Marlowe guardò Ann Halsey e sorrise.

«Chris sta cercando di spiegarci, a modo suo, che la comunicazione deve avvenire per propagazione radiante.»

«Se crede che in questo modo sia più chiaro…»

«Ma certo che è chiaro, non fare il sabotaggio, Ann. La propagazione radiante avviene quando emettiamo un segnale luminoso o un segnale radio. Questo viaggia per lo spazio, nel vuoto, a una velocità di 300.000 km al secondo. Ma anche a questa velocità ci vorrebbero circa dieci minuti perchè un segnale traversasse la Nuvola.

«Secondo: la quantità di informazioni che si possono trasmettere per propagazione radiante è enormemente più grande di quella che si può trasmettere nella maniera comune, con il suono. Lo abbiamo visto poco fa coi nostri radiotrasmettitori. Perciò se la Nuvola contenesse individui distinti, essi dovrebbero poter comunicare fra di loro in maniera molto più veloce della nostra. Quel che noi riusciamo a dire con un’ora di chiacchiere, essi lo direbbero in un centesimo di secondo.»

«Ah, comincio a capire,» intervenne McNeil. «Se le comunicazioni avvengono in questo modo, allora non si può più nemmeno parlare di individui distinti.»

«Ci sei, John.»

«Ma non ci sono io,» disse Parkinson.

«In parole povere,» rispose McNeil, «Chris vuol dir questo: se nella Nuvola ci sono degli individui, essi devono avere un’alta capacità telepatica, al punto che non significa più nulla considerarli separati l’uno dall’altro.»

«E allora perchè non lo ha detto subito?» fece Ann Halsey.

«Perchè come tutte le <parole povere>, il termine <telepatia> non significa niente.»

«Ma per me significa molto.»

«E cosa significa per te, Ann?»

«Significa comunicare i propri pensieri senza parlare, anzi senza nemmeno scrivere o fare un cenno o… niente, insomma.»

«In altre parole significa — ammesso che significhi qualcosa — comunicazione con mezzi non acustici.»

«E ciò si chiama propagazione radiante,» intervenne Leicester.

«E propagazione radiante significa usare correnti alternate, e non le correnti continue e i voltaggi che usa il nostro cervello.»

«Ma io pensavo che in qualche misura noi fossimo capaci di comunicare per telepatia,» disse Parkinson.

«Ah! Il nostro cervello non ha la possibilità di comunicare per telepatia. Si basa tutto su voltaggi C.C., e in quel modo è impossibile la trasmissione radiante.»

«Forse dico una sciocchezza, ma credevo che tutti questi tipi di poteri extrasensoriali fossero riusciti a stabilire comunicazioni tra di loro,» insistè Parkinson.

«Cattiva scienza, accidenti,» brontolò Alexandrov. «Comunicazioni dopo esperimento molto male.
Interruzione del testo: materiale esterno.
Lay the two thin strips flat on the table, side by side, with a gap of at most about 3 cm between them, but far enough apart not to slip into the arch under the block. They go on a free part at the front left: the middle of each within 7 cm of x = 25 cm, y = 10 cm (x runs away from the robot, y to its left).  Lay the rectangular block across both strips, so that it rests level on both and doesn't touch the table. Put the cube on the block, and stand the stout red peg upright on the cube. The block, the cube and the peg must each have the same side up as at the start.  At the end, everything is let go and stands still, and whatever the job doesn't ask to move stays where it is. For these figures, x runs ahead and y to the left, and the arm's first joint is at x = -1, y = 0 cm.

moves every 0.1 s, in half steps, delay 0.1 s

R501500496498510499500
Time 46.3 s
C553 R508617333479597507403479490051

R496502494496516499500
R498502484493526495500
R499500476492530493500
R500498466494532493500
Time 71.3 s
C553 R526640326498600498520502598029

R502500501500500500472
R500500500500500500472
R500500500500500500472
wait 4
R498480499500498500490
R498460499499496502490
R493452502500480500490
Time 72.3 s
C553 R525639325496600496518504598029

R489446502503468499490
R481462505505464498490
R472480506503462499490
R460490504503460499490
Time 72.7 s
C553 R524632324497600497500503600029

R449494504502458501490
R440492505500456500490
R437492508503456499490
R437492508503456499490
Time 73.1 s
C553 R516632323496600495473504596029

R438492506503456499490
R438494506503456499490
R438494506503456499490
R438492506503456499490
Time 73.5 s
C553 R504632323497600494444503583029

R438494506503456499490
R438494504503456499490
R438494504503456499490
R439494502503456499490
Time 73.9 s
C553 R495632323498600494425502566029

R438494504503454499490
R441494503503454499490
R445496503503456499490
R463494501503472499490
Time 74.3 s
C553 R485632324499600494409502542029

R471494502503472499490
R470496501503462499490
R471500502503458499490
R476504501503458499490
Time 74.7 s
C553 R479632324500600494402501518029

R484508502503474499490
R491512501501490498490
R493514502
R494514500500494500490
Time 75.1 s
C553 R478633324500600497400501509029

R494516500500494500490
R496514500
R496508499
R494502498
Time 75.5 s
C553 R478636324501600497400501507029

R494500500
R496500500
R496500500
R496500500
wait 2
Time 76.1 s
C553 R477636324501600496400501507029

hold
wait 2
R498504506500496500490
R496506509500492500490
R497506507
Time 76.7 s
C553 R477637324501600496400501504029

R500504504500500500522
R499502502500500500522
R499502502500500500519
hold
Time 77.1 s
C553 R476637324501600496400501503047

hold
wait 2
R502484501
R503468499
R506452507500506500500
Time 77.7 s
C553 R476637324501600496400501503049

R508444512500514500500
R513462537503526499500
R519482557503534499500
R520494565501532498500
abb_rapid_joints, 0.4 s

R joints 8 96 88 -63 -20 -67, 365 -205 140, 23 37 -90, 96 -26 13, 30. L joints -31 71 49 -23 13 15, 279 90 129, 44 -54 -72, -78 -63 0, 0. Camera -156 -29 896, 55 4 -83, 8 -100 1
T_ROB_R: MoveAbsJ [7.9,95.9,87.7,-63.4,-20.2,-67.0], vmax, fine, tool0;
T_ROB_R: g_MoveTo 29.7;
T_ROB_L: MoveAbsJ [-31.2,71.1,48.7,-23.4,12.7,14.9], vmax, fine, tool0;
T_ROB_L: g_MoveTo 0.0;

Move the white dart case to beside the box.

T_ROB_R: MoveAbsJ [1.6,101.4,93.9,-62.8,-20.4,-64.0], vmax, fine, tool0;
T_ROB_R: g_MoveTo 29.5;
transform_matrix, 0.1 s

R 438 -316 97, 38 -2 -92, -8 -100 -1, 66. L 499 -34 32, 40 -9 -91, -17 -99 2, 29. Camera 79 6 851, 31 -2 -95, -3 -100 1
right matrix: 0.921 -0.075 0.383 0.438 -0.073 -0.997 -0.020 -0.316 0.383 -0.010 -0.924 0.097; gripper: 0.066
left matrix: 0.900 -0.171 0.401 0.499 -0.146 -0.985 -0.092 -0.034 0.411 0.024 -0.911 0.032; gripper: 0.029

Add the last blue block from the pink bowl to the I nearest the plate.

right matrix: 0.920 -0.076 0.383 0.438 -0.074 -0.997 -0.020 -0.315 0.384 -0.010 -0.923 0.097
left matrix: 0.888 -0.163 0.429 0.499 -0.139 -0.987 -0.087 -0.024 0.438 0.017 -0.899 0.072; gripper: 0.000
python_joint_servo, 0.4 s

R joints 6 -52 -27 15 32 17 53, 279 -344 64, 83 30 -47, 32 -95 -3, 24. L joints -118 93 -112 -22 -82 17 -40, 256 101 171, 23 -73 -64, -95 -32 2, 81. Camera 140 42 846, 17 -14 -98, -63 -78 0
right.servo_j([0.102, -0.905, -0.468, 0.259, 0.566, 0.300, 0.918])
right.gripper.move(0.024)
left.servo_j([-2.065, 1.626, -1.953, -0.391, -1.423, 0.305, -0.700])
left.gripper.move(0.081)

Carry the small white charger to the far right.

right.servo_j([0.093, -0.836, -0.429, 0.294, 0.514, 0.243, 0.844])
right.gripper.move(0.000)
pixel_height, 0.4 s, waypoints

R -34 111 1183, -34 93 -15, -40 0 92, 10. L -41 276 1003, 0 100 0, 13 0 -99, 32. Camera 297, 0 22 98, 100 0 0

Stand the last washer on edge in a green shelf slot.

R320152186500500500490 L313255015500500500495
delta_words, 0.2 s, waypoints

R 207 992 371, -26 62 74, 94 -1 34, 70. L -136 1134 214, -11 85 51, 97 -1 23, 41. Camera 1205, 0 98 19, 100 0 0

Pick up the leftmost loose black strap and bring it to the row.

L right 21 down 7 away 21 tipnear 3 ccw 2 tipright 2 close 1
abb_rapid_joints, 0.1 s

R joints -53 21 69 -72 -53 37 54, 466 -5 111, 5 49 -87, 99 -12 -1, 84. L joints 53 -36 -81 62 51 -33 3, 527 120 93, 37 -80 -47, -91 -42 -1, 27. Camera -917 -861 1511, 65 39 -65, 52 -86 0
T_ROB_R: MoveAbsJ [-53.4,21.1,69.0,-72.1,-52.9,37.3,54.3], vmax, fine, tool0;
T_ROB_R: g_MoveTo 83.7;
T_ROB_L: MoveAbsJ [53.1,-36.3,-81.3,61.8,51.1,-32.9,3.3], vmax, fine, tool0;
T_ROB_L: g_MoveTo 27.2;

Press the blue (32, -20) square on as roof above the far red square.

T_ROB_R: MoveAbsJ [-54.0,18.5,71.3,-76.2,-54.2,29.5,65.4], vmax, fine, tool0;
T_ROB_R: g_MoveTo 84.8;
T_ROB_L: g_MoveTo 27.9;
Solo predizione in scienza.»

«Non capisco.»

«Alexis vuol dire che nella scienza contano soltanto le predizioni,» spiegò Weichart. «È proprio in questo modo che Kingsley mi ha messo alle corde. Non serve far prima un sacco di esperimenti e poi scoprire un sacco di rapporti, a meno che questi rapporti non possano essere utilizzati per avere nuove predizioni. Altrimenti è come puntare su un cavallo dopo che la corsa è finita.»

«Le idee di Kingsley sono molto interessanti anche

per ciò che implicano da un punto di vista neurologico,» osservò McNeil. «Per noi la comunicazione è un problema di enorme difficoltà. Anche in noi avviene un passaggio di energia elettrica — essenzialmente energia C.C. -; avviene nei nostri cervelli. Per far questo buona parte del cervello è occupata a controllare i muscoli delle labbra, e le corde vocali. Ma anche così questo processo è assai difficile. Ce la caviamo meglio con le idee semplici, ma la comunicazione dei sentimenti è molto difficile. Invece le bestioline di Kingsley dovrebbero essere in grado di comunicare anche i sentimenti, ed ecco un’altra ragione per cui non ha senso parlare di individui distinti. Fa spavento pensare che tutte le cose di cui abbiamo parlato stasera, e che ci siamo in tal modo scambiate, in maniera tanto approssimativa, quelle stesse cose le bestioline di Kingsley, in un centesimo di secondo, se le potrebbero comunicare con precisione enormemente maggiore.»